The tornado, which reached speeds of up to 140 mph, cut a deadly, 14-mile path across Sumter County that was 300 yards wide, local and state authorities said Monday. It killed one person, injured three others and damaged an estimated 70 homes and several businesses primarily in four areas of the county, authorities said. Two weaker tornadoes were reported in Lee and Orangeburg counties.

Gov. Mark Sanford on Monday afternoon toured a rural community on U.S. 76 between Sumter and Mayesville, where Janie Gregg, 53, was killed when a tornado tore through her mobile home.
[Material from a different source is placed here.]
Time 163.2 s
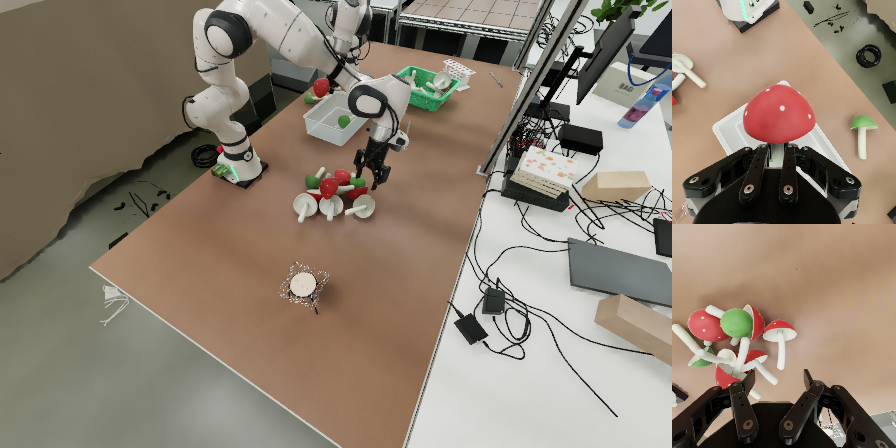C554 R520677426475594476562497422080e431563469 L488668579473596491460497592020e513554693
Her companion, Earl Moses, remained in critical condition Monday afternoon in a Charlotte hospital, officials said.“There are a lot of families whose lives have been turned upside down,” Sanford said during a news conference near a yellow brick home that had its windows blown out and the roof damaged.
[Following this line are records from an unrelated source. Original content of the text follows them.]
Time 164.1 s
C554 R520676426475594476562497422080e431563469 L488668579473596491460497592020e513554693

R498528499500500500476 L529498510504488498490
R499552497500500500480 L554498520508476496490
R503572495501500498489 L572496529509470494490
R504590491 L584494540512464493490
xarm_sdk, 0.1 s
But Ron Osborne, director of the state Emergency Management Division, said during the news conference that he didn’t think the affected areas would be eligible for Federal Emergency Management Agency assistance because the damage probably wasn’t severe enough under federal guidelines.

Osborne said a state team of 11 workers was working with county officials to assess the damage. He said it probably would be several days before a damage estimate would be available.

“You’re not seeing a horrific swath 60 miles wide, but you’re seeing horrific damage in this specific area,” Sanford noted.Sanford spoke with volunteers, neighbors and relatives of those who were injured.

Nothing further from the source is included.